RISTA前沿大讲堂

Toward Physics-native Intelligence: World Model, Data Structure and Training Algorithm

Toward Physics-native Intelligence: World Model, Data Structure and Training Algorithm

Toward Physics-native Intelligence: World Model, Data Structure and Training Algorithm

As artificial intelligence advances beyond vision and language processing toward embodied systems—including autonomous driving and robotics—prevailing deep learning paradigms are confronting fundamental challenges. This talk presents a systematic overview of physics-native intelligence (Phi), covering its core design principles and methodologies for constructing its world model, data structure, and training algorithm. Four representative physics-native algorithms are elaborated: (1) RAD: A neural network optimizer engineered with built-in symplectic preservation to guarantee long-term training stability. (2) DACER: A reinforcement learning algorithm that equips neural network policies with the capacity to model multi-modal action distributions. (3) RACS: A ternary iteration framework for addressing safety constraints, which jointly learns the feasible region and optimal policy with provable monotonicity and convergence guarantees. (4) BOOM: An algorithm enabling bidirectional co-improvement with reliance on world model. By internalizing planning capabilities directly into the policy, it substantially enhances sample efficiency.

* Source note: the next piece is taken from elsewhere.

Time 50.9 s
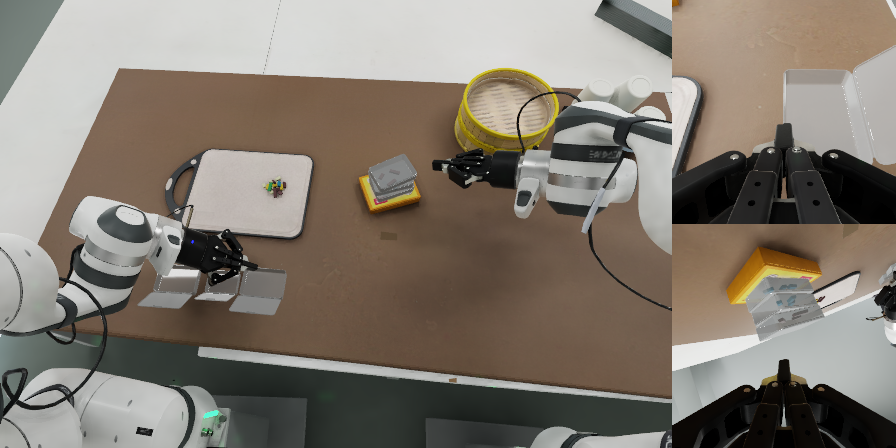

李升波,清华大学车辆与运载学院、人工智能学院 教授/博导。入选国家高层次领军人才、教育部青年科学奖获得者、交通部科技创新领军人才等。他的研究构建了物理原生智能(Phi, physics-native intelligence)的模型、数据、算法设计框架,围绕绝对安全性保障理论,强化学习三元迭代算法,辛几何神经网络优化器,多模态隐式世界模型,几何约束贝叶斯滤波器及其自动驾驶/机器人应用做出了重要贡献。曾获国家科技进步二等奖、国家技术发明二等奖、中国汽车工业科技进步特等奖、中国自动化学会自然科学一等奖等。担任中国汽车工程学会人工智能分会首任主任、中国自动化学会汽车控制与智能化专委会副主任、中国智能网联汽车产业创新联盟人工智能工作组组长等。